Beyond policy halls and press statements, the human cost remains staggering. Pakistan’s floods in recent years have not only displaced millions but also exposed women and children to heightened risks of gender-based violence. With shelter insecurity, poor sanitation, and limited clean water access, displaced women face threats that go far beyond survival. Conference speakers emphasized that climate resilience cannot be separated from gender equity and that true recovery requires safe facilities, accessible sanitation, and systems that protect dignity as much as they preserve life.

A judicial commission’s finding reveals slow poisoning of people through supply of contaminated water in Sindh

Lack of basic education about water management and sanitation compounds the problem. In rural Sindh and southern Punjab, communities often rely on unsafe groundwater and unlined ponds for drinking and cooking, unaware of contamination risks. Many families, particularly in remote villages, have no concept of safe waste disposal or hygiene, leading to high rates of diarrheal disease and child mortality. Speakers urged that education must precede infrastructure by teaching rural populations how to manage resources, conserve water, and maintain sanitation facilities. Without this, every new filtration plant or pipeline remains at risk of failure.

Sanitation, long ignored in national planning, became the emotional core of the discussion. Nearly 40% of children under five in Pakistan are stunted, a statistic tied directly to poor sanitation and contaminated water. UNICEF’s WASH (Water, Sanitation and Hygiene) program has been pivotal, from introducing handwashing stations in schools to installing low-cost wastewater treatment units in rural areas. “Sanitation is not an afterthought,” said Sarah Hassan, UNICEF’s WASH Specialist. “It’s the foundation of dignity, disease prevention, and equality.”

Funding and innovation met reality in three remarkable case studies shared at the conference:

In Tharparkar, the Hisaar Foundation, with World Bank support, installed solar-powered boreholes that now provide clean water to 800 villagers and 600 livestock, while empowering local women to manage and maintain the systems.

Solar powered machine bore system installed by Hisaar Foundation

In Chakwal, a rural education initiative tied to the Punjab Rural Water Supply Program introduced community-led hygiene training alongside hand pump installations, proving that education and infrastructure must advance hand in hand.
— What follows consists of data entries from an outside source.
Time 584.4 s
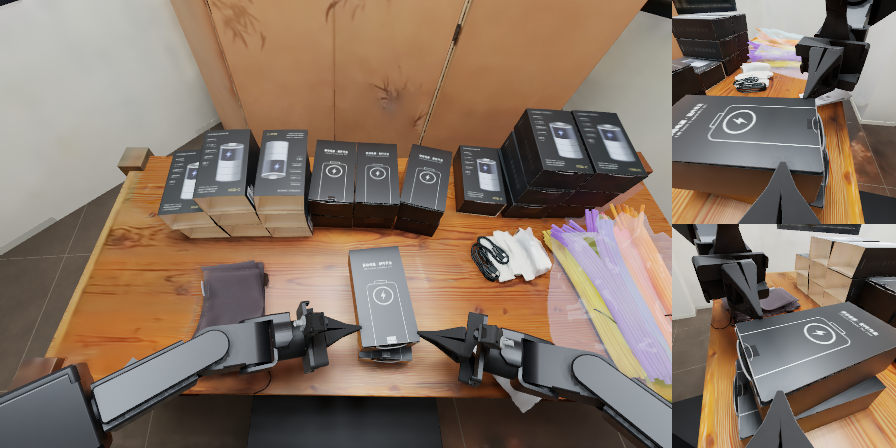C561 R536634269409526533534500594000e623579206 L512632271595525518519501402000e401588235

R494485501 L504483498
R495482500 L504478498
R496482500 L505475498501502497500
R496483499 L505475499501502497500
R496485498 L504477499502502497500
Meanwhile, in Karachi’s Lyari and Korangi districts, studies published in the MDPI Journal (2024) revealed that low-income households receive less than 30% of their official water allocation, forcing them to rely on unsafe tanker supplies. This itself is a grim reminder of how inequitable distribution fuels both disease and debt.

Health professionals tied these threads together. Dr. Qaiser Sajjad of the Pakistan Medical Association reminded attendees, “Every outbreak begins at the faucet.” Contaminated water is not only a driver of malnutrition and stunting but also the root of recurring epidemics, from cholera to hepatitis. His call was blunt but vital: without safe water, there is no health system strong enough to compensate for the damage.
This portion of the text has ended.